I read the thread there but in this thread, the answer is saying using the column means for the cluster i (so if I have 3 clusters in total, i = 1,2,3; and if I have 2 clusters overall, i = 1,2). I will copy and paste their answers here:
clusters = cutree(hclust(dist(USArrests)), k=5) # get 5 clusters
# function to find medoid in cluster i
clust.centroid = function(i, dat, clusters) {
ind = (clusters == i)
colMeans(dat[ind,])
}
sapply(unique(clusters), clust.centroid, USArrests, clusters)
[,1] [,2] [,3] [,4] [,5]
Murder 11.47143 8.214286 5.59 14.2 2.95
Assault 263.50000 173.285714 112.40 336.0 62.70
UrbanPop 69.14286 70.642857 65.60 62.5 53.90
Rape 29.00000 22.842857 17.27 24.0 11.51
But that does not make sense to me! If I have a data set with 3 variables/columns, and I only want 2 clusters, using their method, only the column means for column 1 & 2 are used, and column mean for 3rd column will never be calculated!

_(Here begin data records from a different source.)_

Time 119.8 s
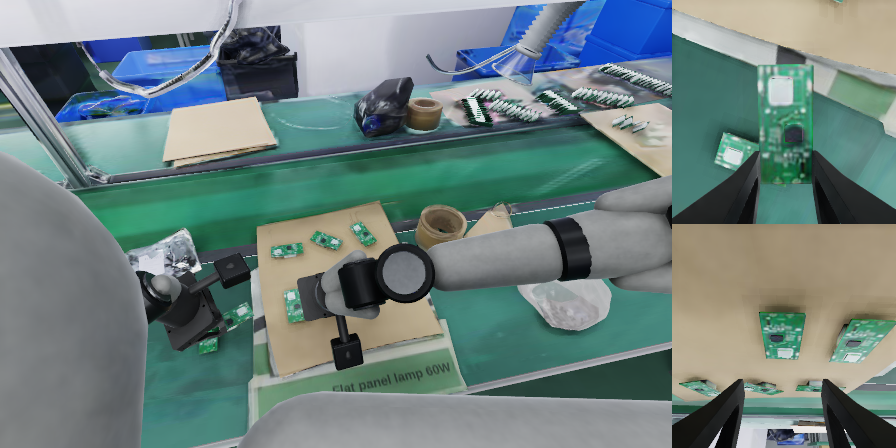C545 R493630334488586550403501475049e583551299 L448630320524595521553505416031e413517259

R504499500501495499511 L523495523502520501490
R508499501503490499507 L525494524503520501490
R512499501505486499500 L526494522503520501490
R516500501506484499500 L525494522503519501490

Let's say I created such data table:
a = c(1,2,3,4,2,2,5,3,1)
b = c(4,5,2,2,1,1,1,1,3)
c = c(1,1,1,0,0,0,0,0,1)
abc = data.frame(a=a, b=b, c=c)
str(abc)
And the last line will return the following data table:
'data.frame': 9 obs. of 3 variables:
$ a: num 1 2 3 4 2 2 5 3 1
$ b: num 4 5 2 2 1 1 1 1 3
$ c: num 1 1 1 0 0 0 0 0 1
I then scale the data:
abc_scaled = scale(abc)
Calculate distance and create hierarchical cluster and cut the tree:
distance = dist(abc_scaled, method="euclidean")
hcluster = hclust(distance, method="ward.D")
clusters = cutree(hcluster, h = (max(hcluster$height) - 0.1))
Let's say i get 2 clusters as result, how can i compare the centroids of the 2 clusters? and how can i add the labels to the clusters???